If you look into it carefully, the lens that is the classifieds of the time of the Nazi occupation, acquires bloody veins – as if it were not a tool made of cool glass, but a lens.

by Wojciech Stanisławski

 

What can we do? We live. We live lives, which means we reside somewhere, we eat, sleep, and work. And there are various problems in this life, someone steals a ‘lady’s cherry-coloured bicycle, in good condition’, someone loses their light brown dachshund. But if you are wealthier, you can buy a house or a plot of land, if you are less wealthy, you can at least buy a gabardine coat. If only work can be found – there will be something for a ‘carpenter school graduate, familiar with office work’, for a dress cutter, and a housekeeper able to cook well. And then you can also think about finding your second half, for example, a ‘forester with beautiful qualities of the spirit’.

Title: Życie codzienne Polaków w Generalnym Gubernatorstwie w świetle ogłoszeń drobnych polskojęzycznej prasy niemieckiej
Author: Sebastian Piątkowski
Publisher: Pilecki Institute, 2021

A formula that is becoming a thing of the past (by the way, who is going to write something about Poles on the basis of ads posted on OLX, a local incarnation of e-Bay?), classifieds in newspapers prove to be a phenomenal historical source, allowing us to reproduce patterns of behaviour, values, but also the entire fabric of everyday life. This may be especially true in times of dramatic political and censorship oppression: there is no parliament, state or theatre, the press and school are operating in limited form, but you need to buy coal for the winter, there is a demand for razor blades, so ads are published in rags and are not subject to any interference (apart from censorship, of course). Sebastian Piątkowski, the author of the work reconstructing the daily life of Poles in the General Government, on the basis of such adverts, compares the sixth column of the Nowy Kurier Warszawski (and local rags, such as Gazeta Radomska) to a lens focusing on and showing researchers phenomena that escape even diarists and conspirators.

 

Front page of Nowy Kurier Warszawski, 27 September 1940. Headline “”Niemcy, Włochy i Japonia zawarły pakt wojskowy” announces the signing of the Tripartite Pact (public domain)

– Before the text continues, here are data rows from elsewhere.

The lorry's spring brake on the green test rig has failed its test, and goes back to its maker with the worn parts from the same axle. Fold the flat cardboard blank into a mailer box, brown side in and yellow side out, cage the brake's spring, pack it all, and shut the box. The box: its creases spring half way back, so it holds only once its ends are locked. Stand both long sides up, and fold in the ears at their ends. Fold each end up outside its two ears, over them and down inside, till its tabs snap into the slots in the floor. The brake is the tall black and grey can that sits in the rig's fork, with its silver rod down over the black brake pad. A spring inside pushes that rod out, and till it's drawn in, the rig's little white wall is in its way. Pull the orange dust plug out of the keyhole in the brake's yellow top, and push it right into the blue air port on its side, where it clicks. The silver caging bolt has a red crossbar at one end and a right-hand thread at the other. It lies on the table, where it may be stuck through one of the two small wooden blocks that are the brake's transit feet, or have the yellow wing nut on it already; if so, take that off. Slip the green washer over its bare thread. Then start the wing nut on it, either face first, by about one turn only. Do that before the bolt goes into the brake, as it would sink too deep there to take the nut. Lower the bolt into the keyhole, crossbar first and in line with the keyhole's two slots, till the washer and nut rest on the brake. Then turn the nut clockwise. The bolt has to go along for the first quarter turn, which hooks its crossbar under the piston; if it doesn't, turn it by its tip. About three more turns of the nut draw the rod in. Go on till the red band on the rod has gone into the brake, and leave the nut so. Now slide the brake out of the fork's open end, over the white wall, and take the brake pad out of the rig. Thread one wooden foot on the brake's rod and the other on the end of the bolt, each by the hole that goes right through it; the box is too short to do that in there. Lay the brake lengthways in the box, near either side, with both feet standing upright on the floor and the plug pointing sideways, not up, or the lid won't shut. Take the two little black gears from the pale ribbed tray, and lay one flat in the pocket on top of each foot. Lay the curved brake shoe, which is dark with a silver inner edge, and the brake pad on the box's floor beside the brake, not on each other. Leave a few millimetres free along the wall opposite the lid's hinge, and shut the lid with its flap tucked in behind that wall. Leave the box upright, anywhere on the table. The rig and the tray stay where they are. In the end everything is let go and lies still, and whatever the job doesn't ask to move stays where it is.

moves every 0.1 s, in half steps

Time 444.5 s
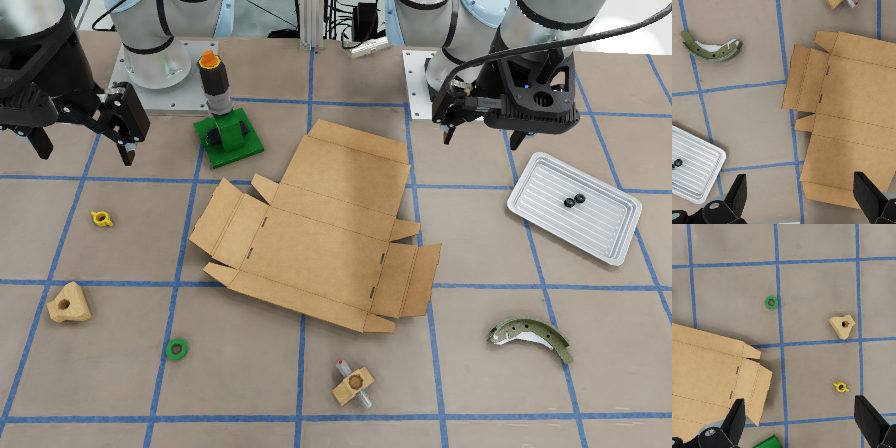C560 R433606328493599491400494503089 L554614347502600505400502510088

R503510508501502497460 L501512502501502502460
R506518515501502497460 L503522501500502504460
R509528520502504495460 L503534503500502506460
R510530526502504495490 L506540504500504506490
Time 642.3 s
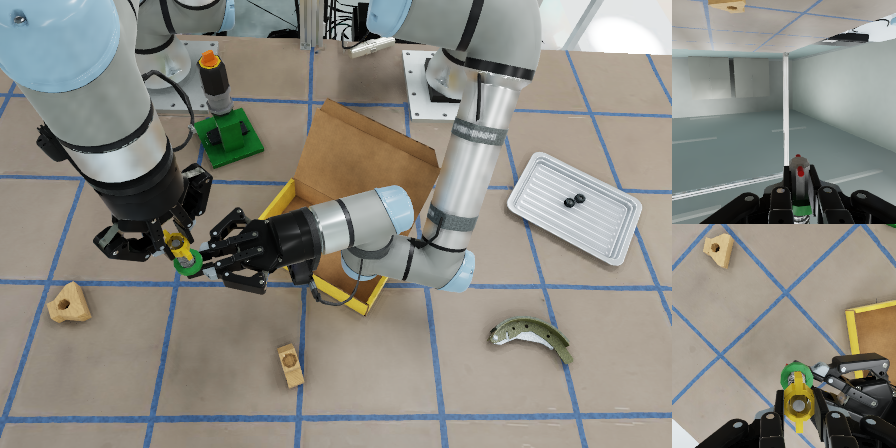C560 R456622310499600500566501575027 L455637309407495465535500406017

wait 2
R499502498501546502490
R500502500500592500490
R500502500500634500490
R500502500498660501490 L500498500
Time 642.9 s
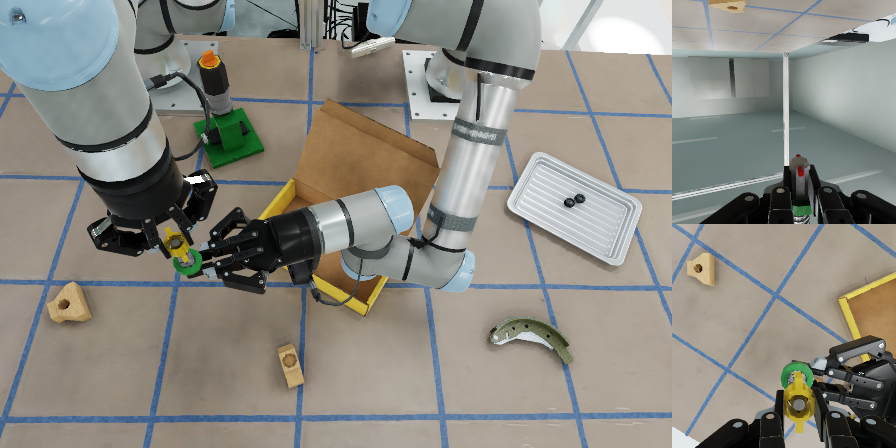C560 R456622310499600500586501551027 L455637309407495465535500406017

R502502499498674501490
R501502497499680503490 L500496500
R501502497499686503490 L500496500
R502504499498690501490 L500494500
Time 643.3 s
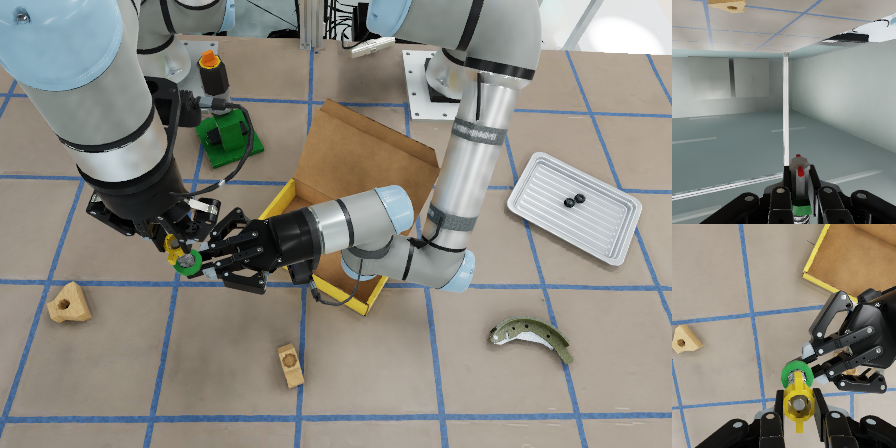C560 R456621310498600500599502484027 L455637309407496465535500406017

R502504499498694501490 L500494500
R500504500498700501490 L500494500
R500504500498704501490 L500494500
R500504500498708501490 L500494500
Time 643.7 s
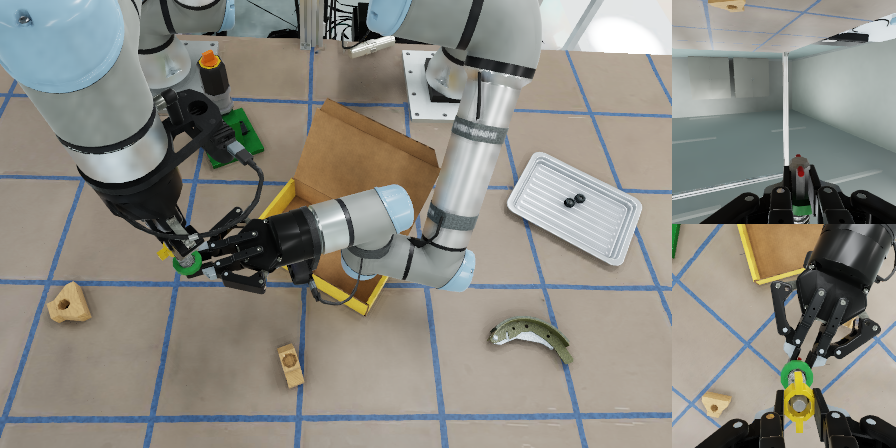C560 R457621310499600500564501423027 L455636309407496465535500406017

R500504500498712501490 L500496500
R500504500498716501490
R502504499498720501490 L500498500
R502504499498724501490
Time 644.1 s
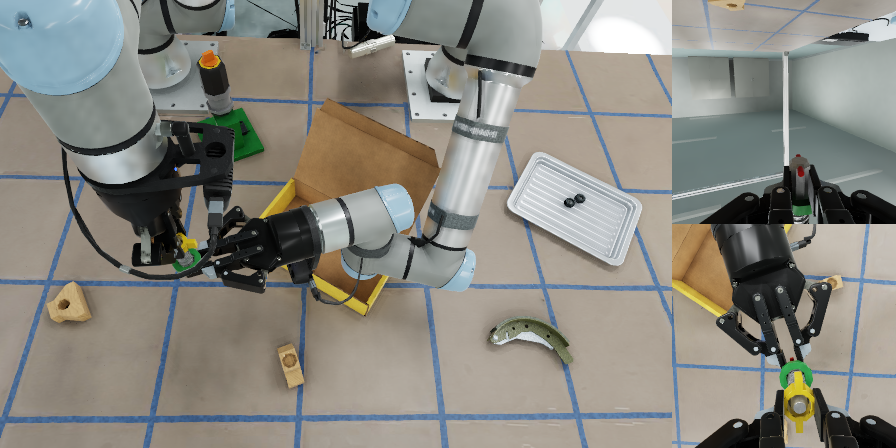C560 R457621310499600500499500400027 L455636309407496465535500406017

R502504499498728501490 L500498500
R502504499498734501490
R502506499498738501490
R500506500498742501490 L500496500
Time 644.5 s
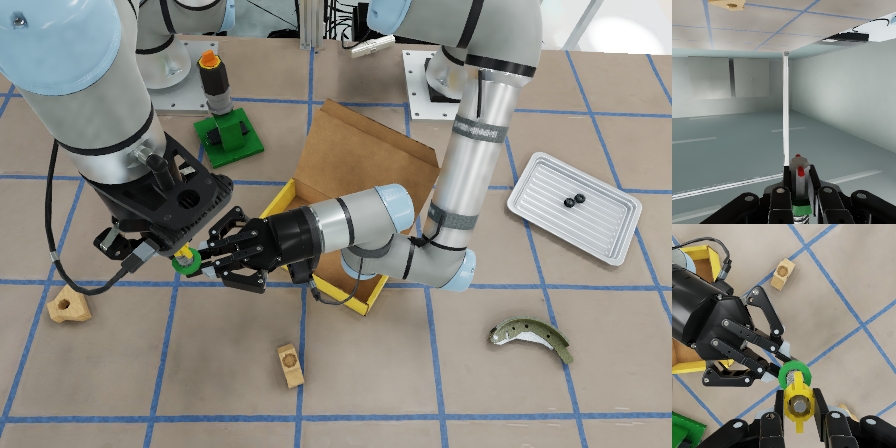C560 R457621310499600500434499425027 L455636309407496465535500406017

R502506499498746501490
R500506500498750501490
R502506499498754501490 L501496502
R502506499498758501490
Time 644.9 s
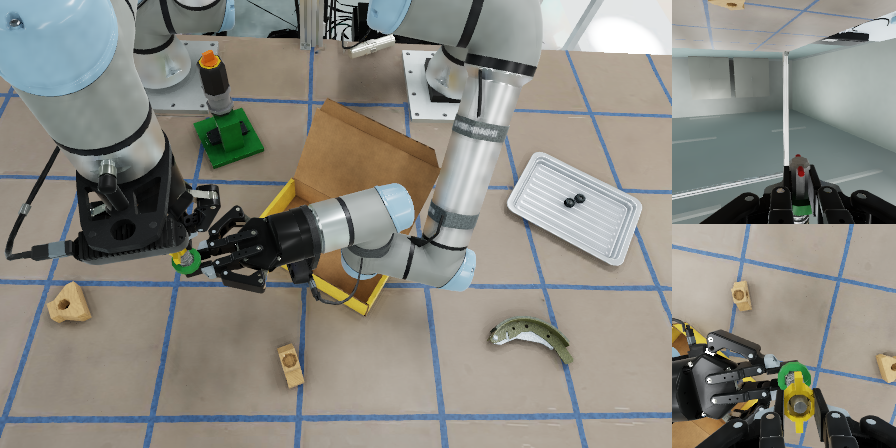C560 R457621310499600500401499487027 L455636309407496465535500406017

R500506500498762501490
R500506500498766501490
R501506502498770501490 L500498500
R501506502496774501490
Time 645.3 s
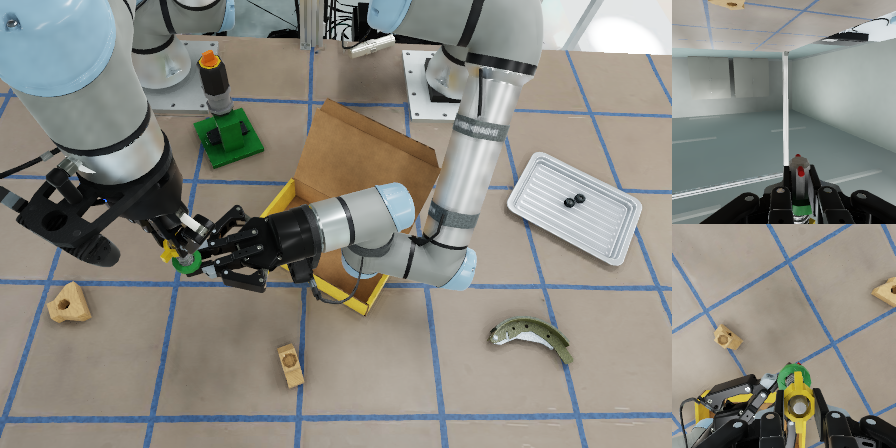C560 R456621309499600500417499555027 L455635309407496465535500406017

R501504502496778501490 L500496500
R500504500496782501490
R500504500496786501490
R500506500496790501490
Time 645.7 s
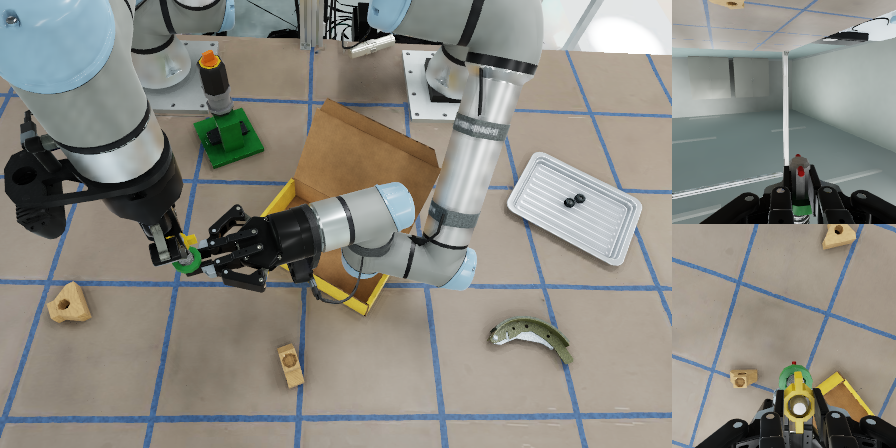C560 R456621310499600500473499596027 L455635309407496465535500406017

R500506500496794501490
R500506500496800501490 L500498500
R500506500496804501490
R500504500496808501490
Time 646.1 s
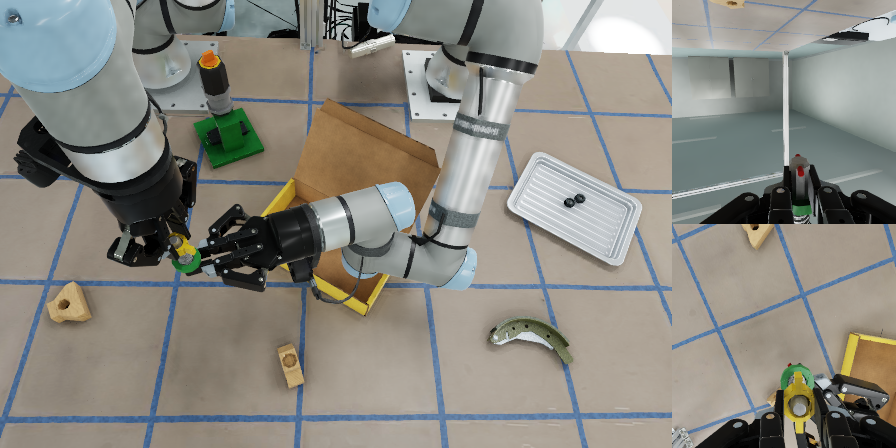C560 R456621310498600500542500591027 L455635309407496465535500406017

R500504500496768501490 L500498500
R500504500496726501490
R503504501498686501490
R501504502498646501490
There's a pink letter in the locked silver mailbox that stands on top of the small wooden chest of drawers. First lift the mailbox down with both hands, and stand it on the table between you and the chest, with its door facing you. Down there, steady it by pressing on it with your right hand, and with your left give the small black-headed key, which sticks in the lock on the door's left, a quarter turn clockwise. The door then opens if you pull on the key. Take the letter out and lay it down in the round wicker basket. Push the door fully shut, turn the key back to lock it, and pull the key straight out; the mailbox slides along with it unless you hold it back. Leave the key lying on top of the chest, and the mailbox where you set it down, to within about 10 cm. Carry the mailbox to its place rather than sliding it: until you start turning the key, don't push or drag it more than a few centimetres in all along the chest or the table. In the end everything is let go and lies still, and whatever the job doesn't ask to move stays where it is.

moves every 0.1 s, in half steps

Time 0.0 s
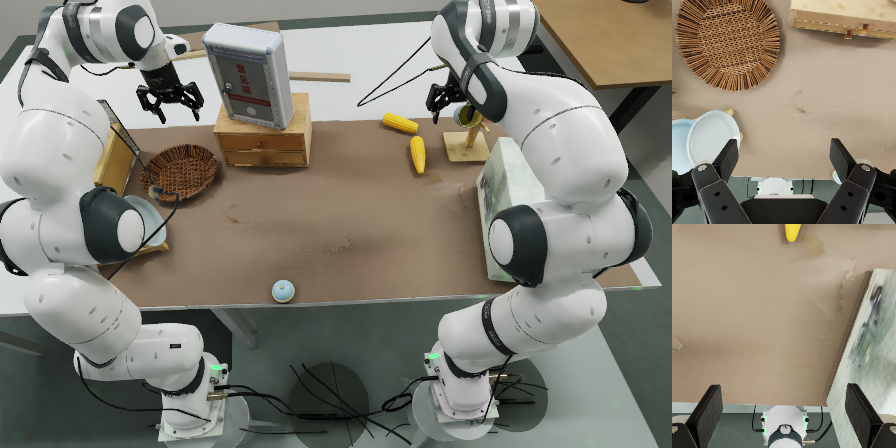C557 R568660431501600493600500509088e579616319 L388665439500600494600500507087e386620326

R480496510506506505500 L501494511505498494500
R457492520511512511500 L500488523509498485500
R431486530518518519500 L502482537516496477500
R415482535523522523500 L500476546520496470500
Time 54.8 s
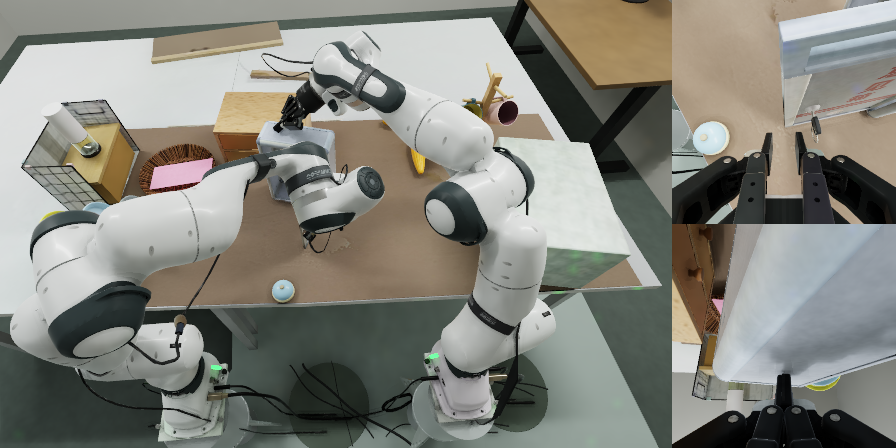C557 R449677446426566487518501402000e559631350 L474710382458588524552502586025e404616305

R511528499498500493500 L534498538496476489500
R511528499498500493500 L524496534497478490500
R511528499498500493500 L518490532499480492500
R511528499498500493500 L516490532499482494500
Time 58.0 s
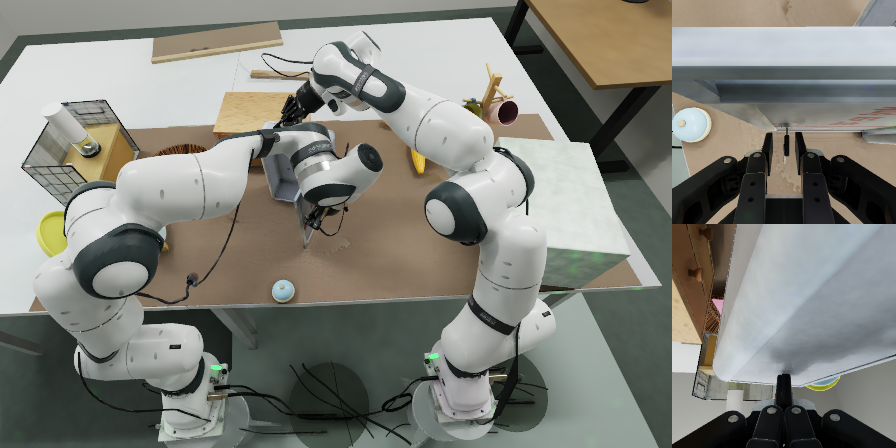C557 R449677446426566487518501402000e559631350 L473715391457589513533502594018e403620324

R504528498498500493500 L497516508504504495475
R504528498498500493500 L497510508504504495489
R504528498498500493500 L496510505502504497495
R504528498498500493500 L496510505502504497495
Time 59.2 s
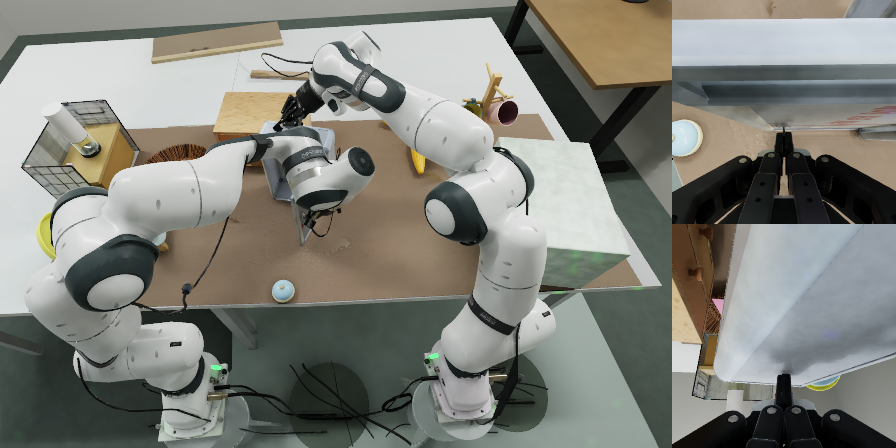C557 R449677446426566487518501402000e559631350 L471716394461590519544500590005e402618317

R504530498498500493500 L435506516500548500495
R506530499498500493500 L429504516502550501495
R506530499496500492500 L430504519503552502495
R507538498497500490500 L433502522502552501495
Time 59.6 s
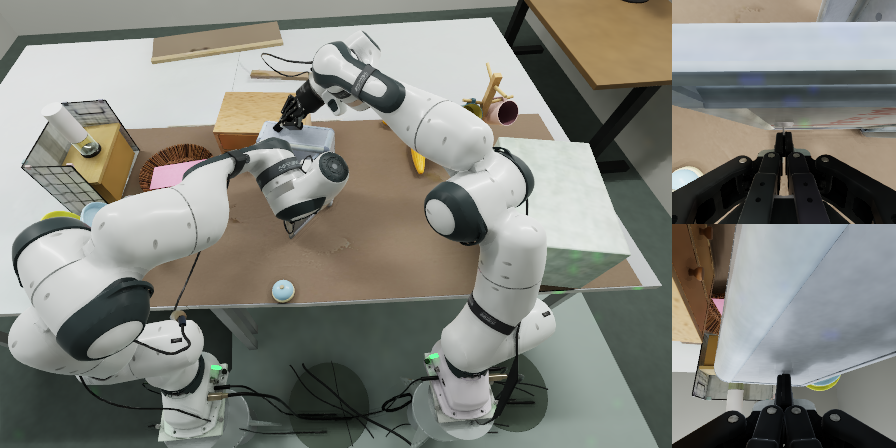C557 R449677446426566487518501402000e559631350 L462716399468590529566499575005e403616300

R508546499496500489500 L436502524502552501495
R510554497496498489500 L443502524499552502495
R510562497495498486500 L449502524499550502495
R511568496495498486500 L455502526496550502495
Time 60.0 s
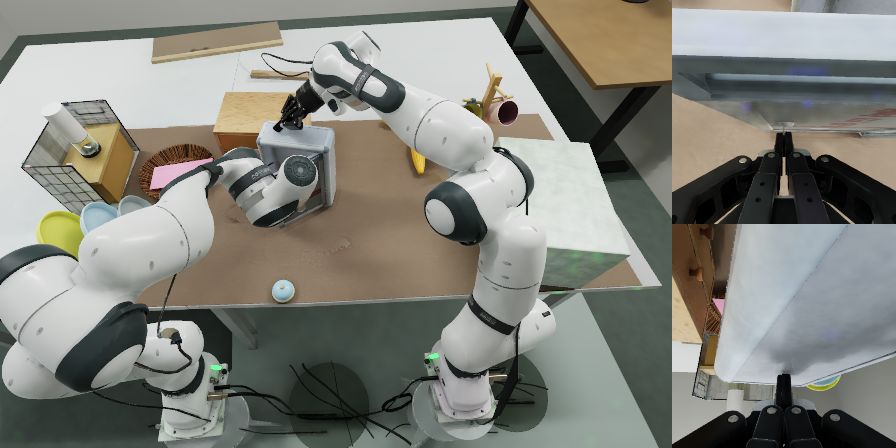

Reading this panorama of life in the antebellum, which covers a spectrum of everyday concerns, from the search for home and work, to philately and the removal of corns, is an extraordinary experience. What strikes at first, of course, is the power of the human need for stability, building perhaps on smoke from the chimney. ‘A great nation, an undefeated nation, an ironic nation / (…) / Lounges in the markets, communicates in jest, / Trades in old doorknobs stolen in the ruins.’ – noted wryly a Nobel Literary Prize laureate, Czesław Miłosz, about this phenomenon  Let us add: it offers the best perm liquids and ‘root substitutes’, converts and fashions ‘old hats into a la new ones’, steals conveyor belts from mills for shoe soles, and sews cloaks made of blankets. The endurance of forms, which are now but empty shells, can either make you feel delighted or angry, or most likely – astonished: the sky over the country collapsed, but a 22-year-old blonde ‘with a tender heart, full of understanding for suffering, loneliness and sadness, simultaneously full of life and verve, loving music, singing, dancing, cinema, and everything beautiful (…) wants to meet a man of similar qualities’ (she must have wanted a lot, considering that the price per word oscillated around 0.20 zlotys). The aprons of soubrettes rustle, drugstore salesmen and hairdressers recommend their services – the world is like in an old cinema, Biedermeier on ration-card marmalade and pomace oil.

The parade of German troops in Krakow on October 25, 1940 on the occasion of the first anniversary of the establishment of the General Government

The most striking, however, is how the ‘lens’, if you examine it carefully, becomes infested with bloody veins – as if it were not an instrument made of cool glass, but a lens. Naturally, the classifieds of the Nazi occupation period do not mention striped uniforms or incendiary bombs, mouth plaster or gas cans. There are no political allusions or any references to conspiracy either – although underground gunsmiths were likely leafing through the columns of ads looking for potassium chlorate sold on favourable terms, we also know that the ads were sometimes used as ciphers.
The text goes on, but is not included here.